Preferred Qualifications:
- Extensive hands-on experience and in-depth knowledge of 5 or more of the following bio/analytical technologies including: chromatography (HPLC/IC/UPLC/LC-MS/ SEC/HILIC/), electrophoresis (capillary CGE or iCE and traditional gel techniques), SDS-PAGE, immunochemical assays (ELISA, western blot, and dot blot), enzyme kinetics, and plate-based biochemical assays, absorption spectroscopy, slope spectroscopy, protein characterization, protein functional assays, FTIR, NMR, and/or USP methodologies.
- Experience in characterizing the biophysical properties/stability of complex antibody molecules (ie.
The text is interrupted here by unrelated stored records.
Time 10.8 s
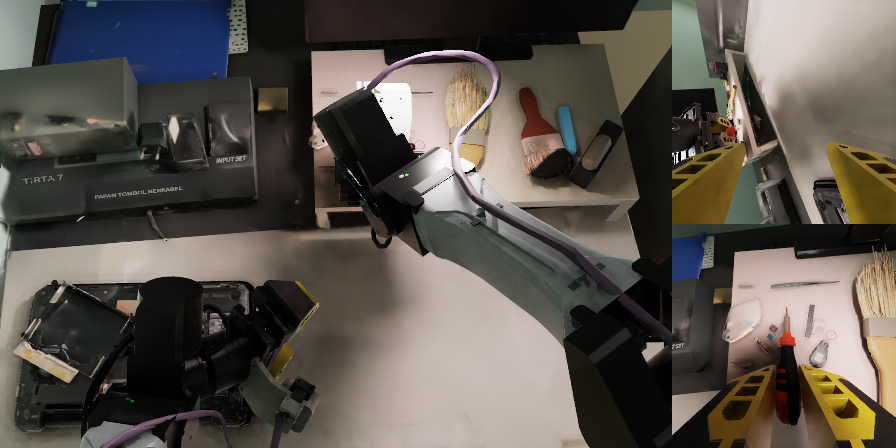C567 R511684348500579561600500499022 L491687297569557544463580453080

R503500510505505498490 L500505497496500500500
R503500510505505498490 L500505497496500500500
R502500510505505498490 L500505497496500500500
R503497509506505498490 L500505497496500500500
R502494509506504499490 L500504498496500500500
CD, intrinsic fluorescence, ANS fluorescence, differential scanning calorimetry, dynamic scanning fluorimetry).
- Demonstrated experience in the application of techniques used to characterize post-translational modifications and sources of heterogeneity (HPLC/UPLC, LC-MS, Capillary Electrophoresis (CGE, cIEF), SDS-PAGE, charge variants (AEX/CEX/CIEF/iCIEF), N-glycans, peptide mapping and aggregation/HMW analysis (Size Exclusion Chromatography).
- Current knowledge and hands-on experience on bioanalytical development process, particularly on monoclonal and multi-specific antibody drug candidates.
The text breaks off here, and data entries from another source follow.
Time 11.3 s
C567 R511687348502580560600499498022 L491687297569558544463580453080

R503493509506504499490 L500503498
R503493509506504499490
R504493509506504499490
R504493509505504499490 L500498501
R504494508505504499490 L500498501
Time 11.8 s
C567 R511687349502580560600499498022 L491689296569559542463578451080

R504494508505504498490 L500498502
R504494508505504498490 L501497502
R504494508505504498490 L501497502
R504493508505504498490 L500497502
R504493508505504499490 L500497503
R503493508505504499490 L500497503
- Well-versed in regulatory requirements to assure appropriate design and execution of drug development and manufacturing.
About SparX Group
SparX Biopharmaceutical Corp. is a research-based development-stage biopharmaceutical company, dedicated to the mission of “strengthening human immunity using robust antibody therapies” through the discovery and development of innovative immuno-oncology agents. Equipped with big data analytical techniques, such as machine learning algorithms, SparX extracts potential interactions from large volumes of complex multi-dimensional public information. Mechanistic pharmacological analyses coupled with in vitro and in vivo evaluations using the syngeneic, transgenic and humanized mouse models, enables SparX’s focus on developing novel or best-in-class therapeutics demonstrating substantial advantages over existing therapies.
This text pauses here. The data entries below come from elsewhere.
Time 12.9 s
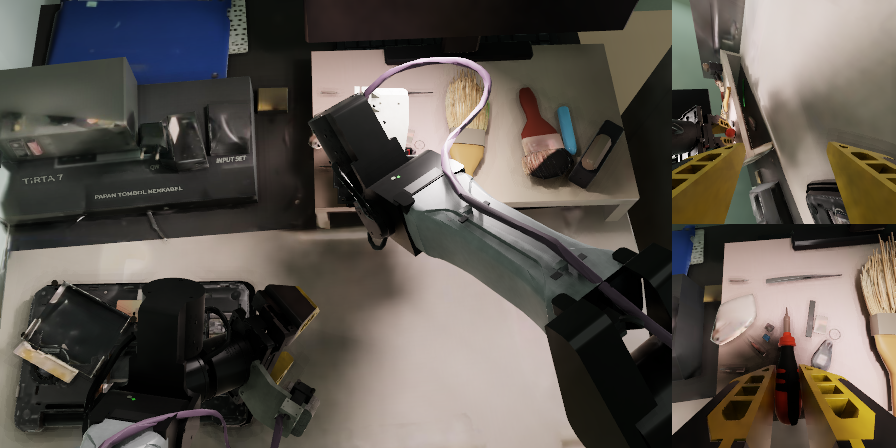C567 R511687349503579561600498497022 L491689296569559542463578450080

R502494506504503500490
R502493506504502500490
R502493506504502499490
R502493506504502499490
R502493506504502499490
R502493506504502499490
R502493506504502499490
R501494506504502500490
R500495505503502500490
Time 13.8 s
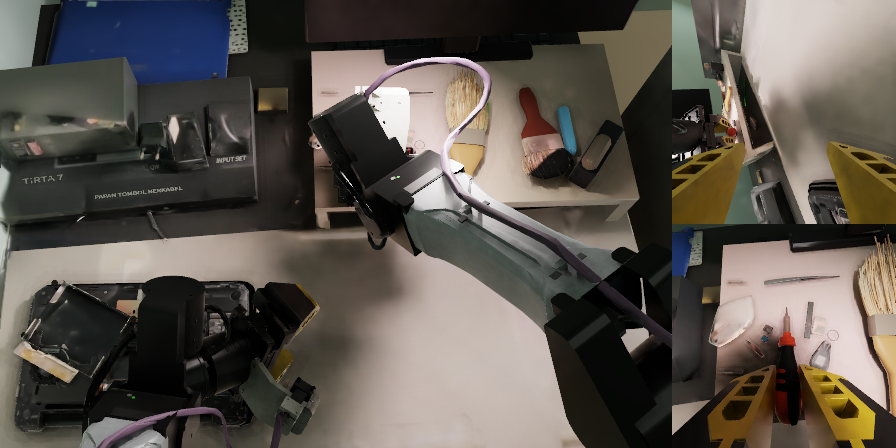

Target discovery and validation has historically been the bottleneck in drug development. SparX combines its sophisticated target discovery platform with an integrated multi-component SAILING™ antibody optimization system and a cutting-edge bi-ADC technology to markedly improve the success rate of empowered antibody drug development. In addition to the integrated antibody discovery platform, SparX has built in-house cGMP facilities of significant capacity to produce clinical and commercial drug products, facilitating its evolution into an integrated and independent biopharmaceutical company.
EEOC Statement:
Sparx is an equal opportunity employer and complies with all applicable equal employment opportunity legislation in each jurisdiction in which it operates. Sparx is committed to providing equal employment opportunities to all employees and applicants for employment without regard to race, color, religion, sex, national origin, age, disability, marital status, sexual orientation, genetic information, uniform service member or veteran status, or any other characteristic protected by federal, state or local law. Further, Sparx complies with all applicable national, state, and local laws governing nondiscrimination in employment as well as work authorization and employment eligibility verification requirements of the Immigration and Nationality Act and IRCA. Sparx is an e-verify employer.